On her website she lists among her successes getting a new library for Borris, new water sewage treatment plants for Freshford, Johnstown and Goresbridge, the George Bernard Shaw summer school being planned for Carlow in 2010, the highlighting of planning concerns in the constituency and putting green energy on to the agenda in Carlow/Kilkenny.

A native of Wicklow, she has lived in Borris for over 20 years. She was educated at the Ursuline Convent in Waterford and Trinity College Dublin. She was awarded a "pink" for sporting excellence. She wrote a guide to the Blackstairs Mountains with Joss Lynam and an account of an anti-mining campaign called Environment, Mining and Politics.She is married to Robert White; the couple have a daughter.

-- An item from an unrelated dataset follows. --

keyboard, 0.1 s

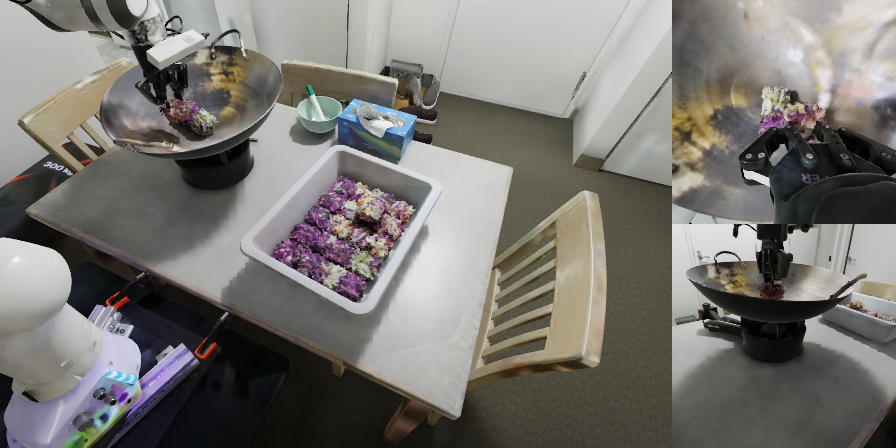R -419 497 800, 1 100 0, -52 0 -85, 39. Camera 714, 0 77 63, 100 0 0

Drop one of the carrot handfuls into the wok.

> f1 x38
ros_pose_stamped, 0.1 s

When former Green senator Déirdre de Búrca resigned from the Oireachtas, Ms White wrote a letter to party members saying the former senator had levelled “scathing, unfair and totally groundless criticisms” against leader John Gormley.

SEÁN CONNICK: Minister of State for Fisheries and Forestry

Seán Connick, elected to the Dáil for the first time in 2007, said he was surprised to be elevated from the Fianna Fáil backbenches to a Minister of State’s position in the Department of Agriculture yesterday.

Mr Connick said he was delighted for people in his home town of New Ross and across Co Wexford and the southeast. It was a “great recognition of the area”, he added.

“Obviously with the two Green Ministers I would have felt that there was little opportunity for the Fianna Fáil backbenchers so it was a great honour.”

Mr Connick uses a wheelchair as a result of a road traffic accident in 1977.

His father, the late John Connick, was a well-known figure in the motor industry.

Mr Connick’s proposal for a car scrappage scheme was included in the last budget.

A popular figure in Leinster House, where he is often seen with his wife, Lourde, Mr Connick is one of two Fianna Fáil TDs in the Wexford constituency.

He was elected to Wexford County Council in 2004 and New Ross Town Council in 1999.

“We’ve a big task. We’ve lots of difficulties down there but I’m looking forward to the challenge,” he said yesterday.

“I live in New Ross which is right on the border of Kilkenny, Waterford and Carlow, so ideally strategically placed. I would have a foot in all of the camps. So I’m looking forward to working with the people in the region.”